El daño solar no se detiene con el frío

Aunque el invierno traiga consigo cielos nublados, días fríos y una sensación de menor exposición solar, los rayos ultravioleta (UV) siguen actuando sobre nuestra piel todos los días. En Cocoon’ink, recordamos a nuestras clientas que el sol no entiende de estaciones: el daño solar puede producirse incluso cuando no lo percibimos directamente.

Proteger la piel durante todo el año no es una moda ni una exageración, es una inversión en salud, juventud y belleza duradera.

El daño solar no desaparece con el frío

Durante el invierno, aunque la intensidad del sol parezca menor, los rayos UVA (los responsables del envejecimiento prematuro, manchas y pérdida de firmeza) siguen penetrando en la piel con fuerza similar a la del verano.
Estos rayos atraviesan las nubes, los cristales e incluso las capas más superficiales de la dermis, generando un daño invisible que se acumula con el tiempo.

Dato importante: los rayos UVB, que causan quemaduras solares, sí disminuyen en invierno, pero los UVA permanecen constantes durante todo el año.

Por qué el daño solar es incluso más peligroso en invierno

El frío, el viento y los cambios de temperatura debilitan la barrera cutánea, haciendo que la piel esté más sensible y vulnerable.

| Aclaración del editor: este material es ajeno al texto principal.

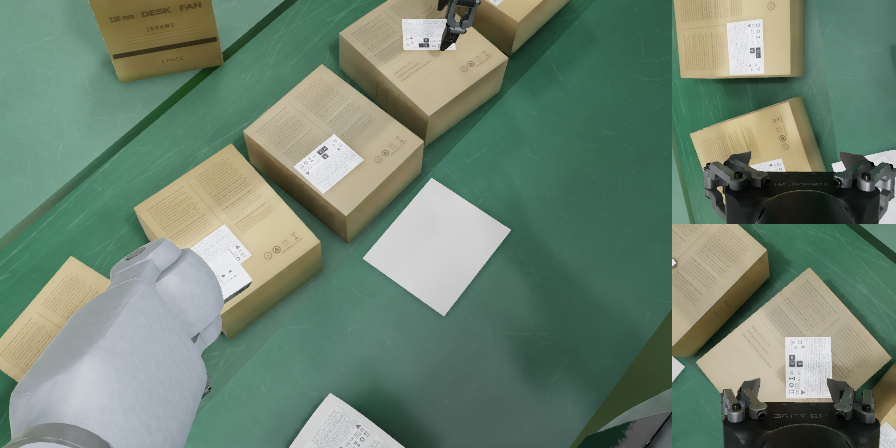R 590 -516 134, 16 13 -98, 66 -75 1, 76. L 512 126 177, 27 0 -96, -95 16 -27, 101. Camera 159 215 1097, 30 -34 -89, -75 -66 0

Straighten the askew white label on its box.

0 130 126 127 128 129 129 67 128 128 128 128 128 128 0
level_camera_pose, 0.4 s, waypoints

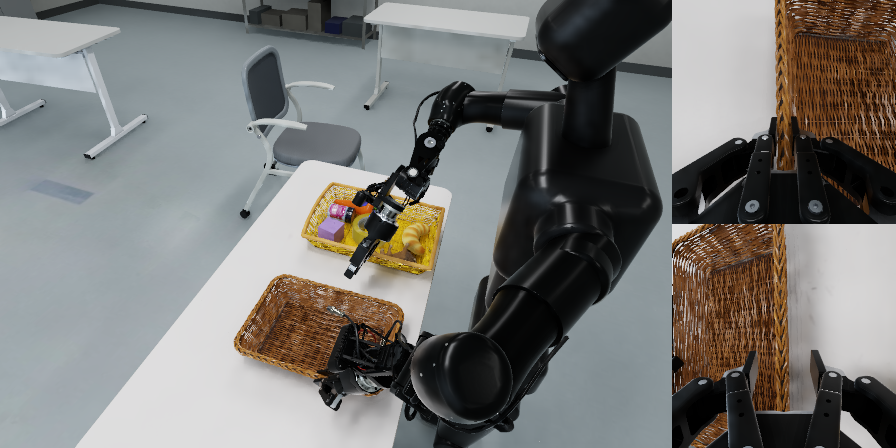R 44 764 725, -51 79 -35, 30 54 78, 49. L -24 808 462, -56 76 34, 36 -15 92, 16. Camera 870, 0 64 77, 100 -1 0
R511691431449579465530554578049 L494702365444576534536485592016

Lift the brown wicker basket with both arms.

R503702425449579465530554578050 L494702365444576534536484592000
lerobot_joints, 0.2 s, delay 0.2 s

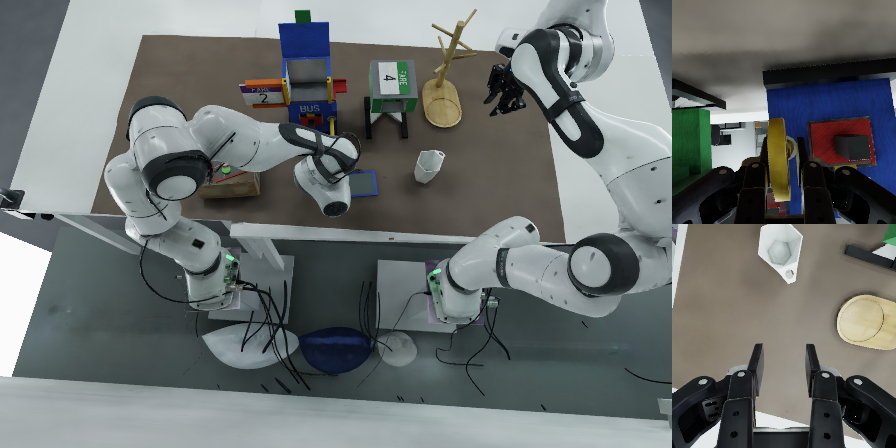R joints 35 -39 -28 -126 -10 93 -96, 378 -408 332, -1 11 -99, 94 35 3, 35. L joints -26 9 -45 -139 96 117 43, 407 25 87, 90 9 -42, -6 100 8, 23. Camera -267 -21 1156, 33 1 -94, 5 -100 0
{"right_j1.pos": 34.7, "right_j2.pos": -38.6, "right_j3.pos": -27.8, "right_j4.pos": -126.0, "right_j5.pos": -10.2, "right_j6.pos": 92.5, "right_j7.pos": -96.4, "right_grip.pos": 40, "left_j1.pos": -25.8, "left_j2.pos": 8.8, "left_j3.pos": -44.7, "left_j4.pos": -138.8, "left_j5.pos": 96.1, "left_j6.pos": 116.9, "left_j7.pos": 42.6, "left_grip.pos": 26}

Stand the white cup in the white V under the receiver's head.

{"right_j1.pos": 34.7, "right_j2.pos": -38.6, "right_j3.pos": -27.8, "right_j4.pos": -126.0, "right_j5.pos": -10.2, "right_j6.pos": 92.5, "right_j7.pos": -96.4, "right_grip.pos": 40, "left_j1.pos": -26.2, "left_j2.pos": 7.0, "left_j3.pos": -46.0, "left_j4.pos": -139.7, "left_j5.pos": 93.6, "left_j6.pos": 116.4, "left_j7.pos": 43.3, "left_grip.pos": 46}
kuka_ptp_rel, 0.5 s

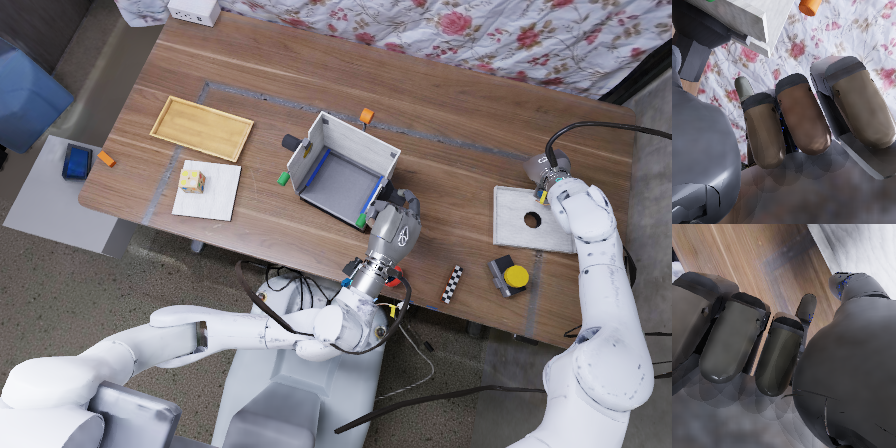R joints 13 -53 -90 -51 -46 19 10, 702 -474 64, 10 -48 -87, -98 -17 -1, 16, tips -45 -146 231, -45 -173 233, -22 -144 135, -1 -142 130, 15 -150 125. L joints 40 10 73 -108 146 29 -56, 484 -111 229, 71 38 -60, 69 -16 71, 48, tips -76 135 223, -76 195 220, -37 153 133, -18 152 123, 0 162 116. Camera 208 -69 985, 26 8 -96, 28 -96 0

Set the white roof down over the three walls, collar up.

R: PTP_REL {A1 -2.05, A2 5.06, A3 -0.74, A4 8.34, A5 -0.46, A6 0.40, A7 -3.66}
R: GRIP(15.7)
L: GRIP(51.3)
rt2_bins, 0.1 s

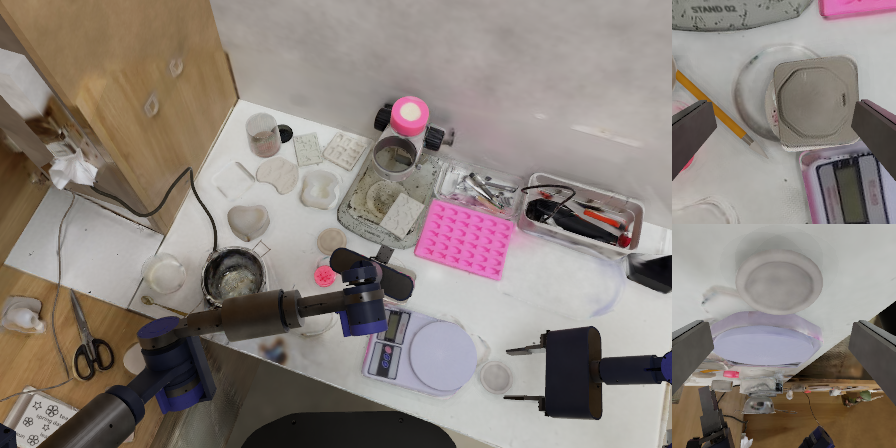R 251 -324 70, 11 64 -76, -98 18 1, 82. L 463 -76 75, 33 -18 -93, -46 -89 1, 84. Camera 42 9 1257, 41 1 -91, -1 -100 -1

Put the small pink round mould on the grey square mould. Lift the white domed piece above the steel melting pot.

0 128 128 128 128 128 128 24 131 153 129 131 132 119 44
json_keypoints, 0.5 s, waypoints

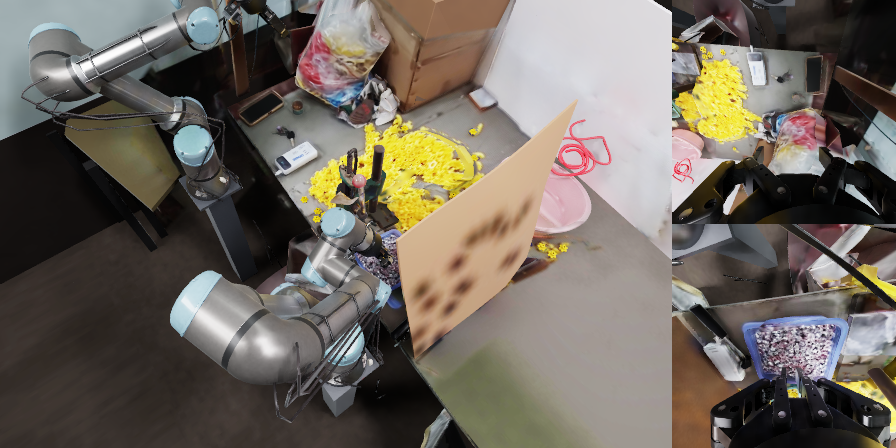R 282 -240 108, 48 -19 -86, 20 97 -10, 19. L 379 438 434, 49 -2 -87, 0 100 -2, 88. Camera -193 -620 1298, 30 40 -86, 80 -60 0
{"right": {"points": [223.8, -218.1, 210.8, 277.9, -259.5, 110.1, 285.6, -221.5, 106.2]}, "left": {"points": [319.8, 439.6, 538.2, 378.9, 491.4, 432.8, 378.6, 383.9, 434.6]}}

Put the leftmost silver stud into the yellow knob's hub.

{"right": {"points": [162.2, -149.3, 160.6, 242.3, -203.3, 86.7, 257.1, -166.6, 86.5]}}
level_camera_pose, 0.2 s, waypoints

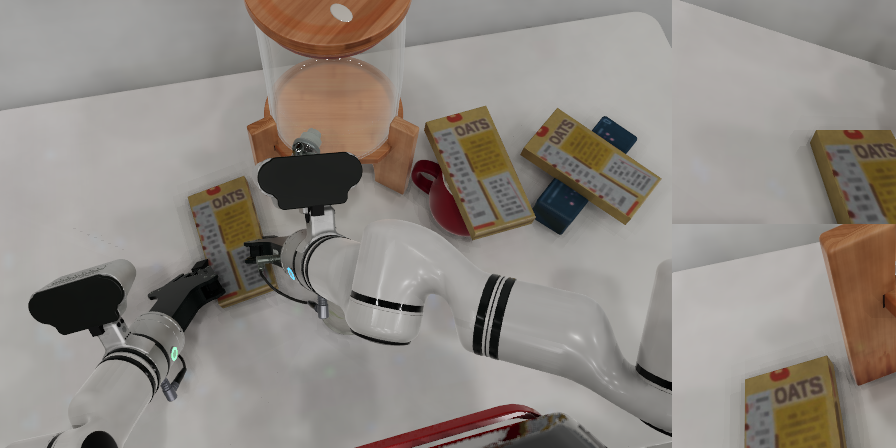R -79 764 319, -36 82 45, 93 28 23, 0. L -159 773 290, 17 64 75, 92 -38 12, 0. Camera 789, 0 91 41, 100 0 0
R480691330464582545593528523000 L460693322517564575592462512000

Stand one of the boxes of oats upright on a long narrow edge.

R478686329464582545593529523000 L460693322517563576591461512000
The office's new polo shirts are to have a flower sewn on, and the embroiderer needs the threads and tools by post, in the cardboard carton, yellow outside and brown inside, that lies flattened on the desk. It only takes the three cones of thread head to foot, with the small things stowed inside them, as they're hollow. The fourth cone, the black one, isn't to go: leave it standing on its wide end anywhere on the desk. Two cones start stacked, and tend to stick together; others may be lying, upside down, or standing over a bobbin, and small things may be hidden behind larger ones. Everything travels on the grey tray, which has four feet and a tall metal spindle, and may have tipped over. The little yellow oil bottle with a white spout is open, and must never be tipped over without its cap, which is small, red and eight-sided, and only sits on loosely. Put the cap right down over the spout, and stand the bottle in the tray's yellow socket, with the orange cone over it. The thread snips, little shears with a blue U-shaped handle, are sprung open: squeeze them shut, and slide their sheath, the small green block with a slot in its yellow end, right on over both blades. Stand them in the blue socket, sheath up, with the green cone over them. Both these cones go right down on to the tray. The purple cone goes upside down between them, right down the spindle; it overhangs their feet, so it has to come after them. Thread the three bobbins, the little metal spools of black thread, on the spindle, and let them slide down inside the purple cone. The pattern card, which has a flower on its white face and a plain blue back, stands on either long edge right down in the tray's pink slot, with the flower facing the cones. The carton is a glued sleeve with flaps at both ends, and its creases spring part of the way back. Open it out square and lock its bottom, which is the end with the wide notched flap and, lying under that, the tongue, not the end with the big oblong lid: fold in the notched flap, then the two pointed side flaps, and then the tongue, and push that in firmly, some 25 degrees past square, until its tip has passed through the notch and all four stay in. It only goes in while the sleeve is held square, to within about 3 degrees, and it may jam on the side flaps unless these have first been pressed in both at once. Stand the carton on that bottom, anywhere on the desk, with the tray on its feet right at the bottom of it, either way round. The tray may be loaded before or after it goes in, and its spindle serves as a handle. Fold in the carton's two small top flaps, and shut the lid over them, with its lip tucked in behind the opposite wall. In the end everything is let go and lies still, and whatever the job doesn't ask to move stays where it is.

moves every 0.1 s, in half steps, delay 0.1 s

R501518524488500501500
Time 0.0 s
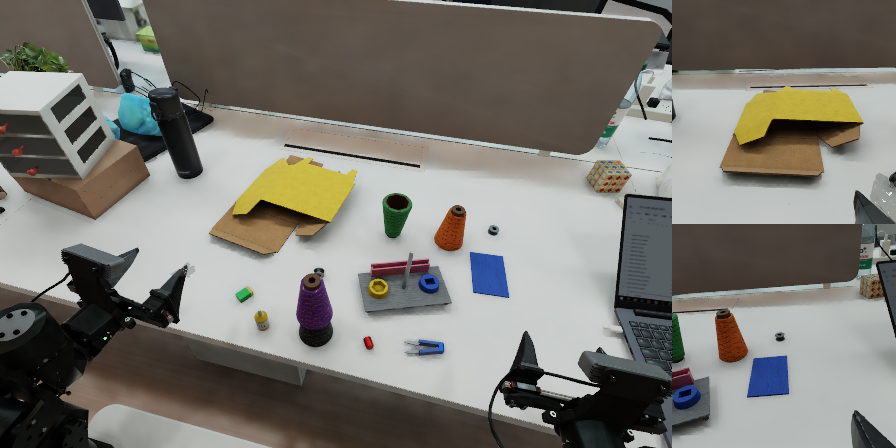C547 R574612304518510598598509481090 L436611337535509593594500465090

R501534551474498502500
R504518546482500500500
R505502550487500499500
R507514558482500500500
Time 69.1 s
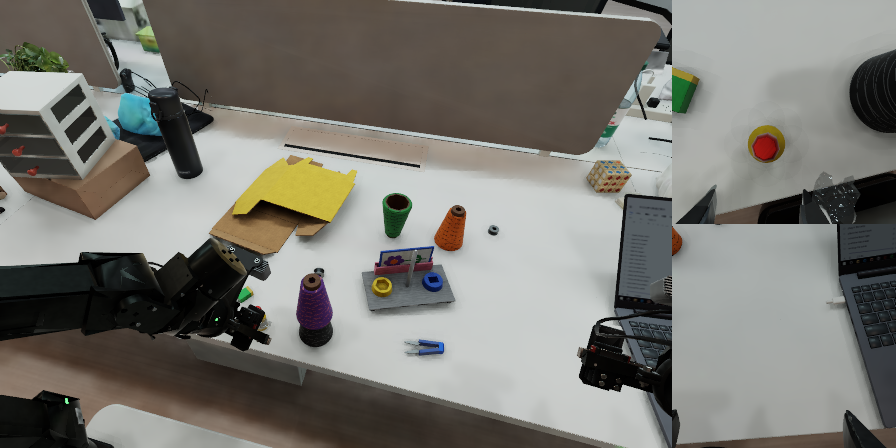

Si además se añade la exposición solar (aunque sea leve), el daño puede multiplicarse.
En zonas de nieve o montaña, el reflejo de la luz solar sobre la superficie blanca puede aumentar hasta en un 80% la radiación UV, potenciando la agresión solar.

Cómo proteger tu piel del sol en invierno

  1. Aplica protector solar todos los días, incluso si no ves el sol.
    Elige un fotoprotector de amplio espectro (UVA y UVB) con un mínimo de SPF 30 para la ciudad y SPF 50 si vas a la montaña o pasas tiempo al aire libre.

  2. Reaplica cada 3 o 4 horas, especialmente si te maquillas o tu piel tiende a resecarse.

  3. Combina con antioxidantes (como la vitamina C o el resveratrol), que potencian la defensa frente al daño oxidativo.

  4. Refuerza tu rutina de hidratación: el frío reseca, y una piel seca es más propensa a sufrir daño solar.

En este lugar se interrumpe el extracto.